The University of Michigan Board of Regents is considering a $30 million commitment to Latin American agriculture with AMERRA Capital Management.
The endowment will decide whether to commit the funds to AMERRA Agri Fund III’s secured debt-focused strategy in Latin American agribusiness at a board meeting on 16 June.
The fund, which launched in 2015* and has raised $97 million to date according to SEC filings, is targeting $750 million. Investors include Maine Public Employees Retirement System and Texas Municipal Retirement System, according to PEI Research & Analytics.
A tightening credit environment and high barriers to entry in the agricultural sector favour AMERRA’s strategy, the board’s chief financial officer Kevin Hegarty wrote in a recommendation:
“Publicly available information on agriculture companies is limited, requiring deep networks to access deal flow and evaluate opportunities,” he wrote. “AMERRA has a deep understanding of the agribusiness and will directly … source deals through its extensive local network and on the ground presence.”
Agri Fund III specialises in senior-secured, fully collateralised high-yielding, low-duration agribusiness loans.
The firm’s Agri Fund III is primed to benefit as a source of capital as major banks lend less to comply with changes to risk-weighted capital requirements in the Basel III regulations, Hegarty wrote.
However, the firm has shown an increased interest in private equity acquisitions and geographic exposure beyond Latin America. It acquired European aquaculture company Andromeda Group for an undisclosed sum in May, and hired two private equity executives at the beginning of 2015; former J D Heiskell executive Robert Hodgen and aquaculture investor Thor Talseth.

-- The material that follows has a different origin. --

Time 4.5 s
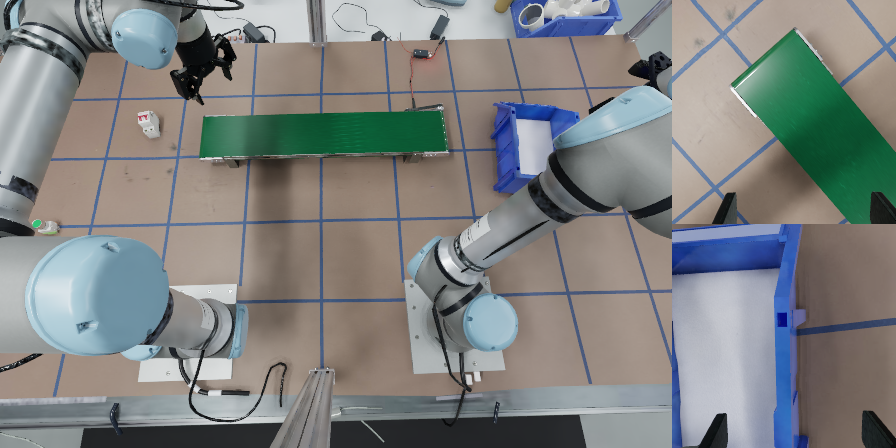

The University of Michigan endowment had $10 billion in 2015. It invests in alternative assets including private equity, real estate, and infrastructure, with current commitments to more than 200 private equity funds, according to PEI Research & Analytics.

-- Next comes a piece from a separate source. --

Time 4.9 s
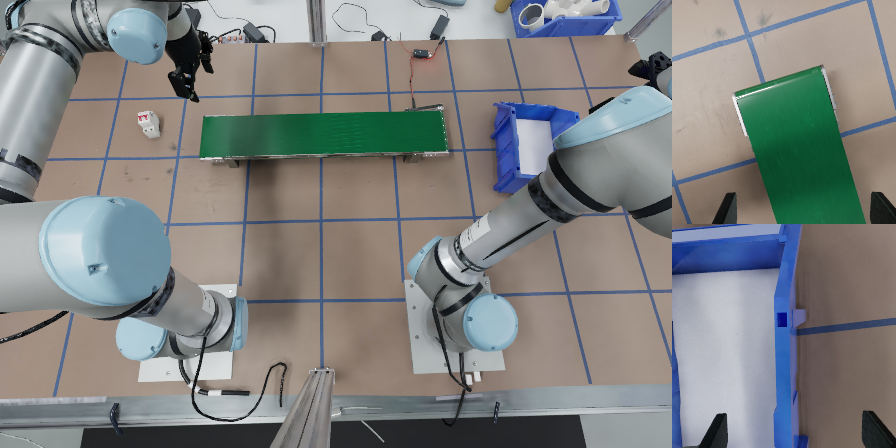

AMERRA was launched as a joint venture between investment manager M D Sass and Macquarie Financial Strategies in 2009 to provide financing to agriculture and metal companies in the Americas. It has $1.5 billion assets under management.
The firm did had plans to launch a pure equity agri-focused fund, as reported by Agri Investor in 2015. However, AMERRA representatives have declined to comment on whether a launch is imminent, citing SEC regulations prohibiting marketing of funds.
This article has been corrected. It originally said that Fund III was launched in 2014. The fund was launched in 2015.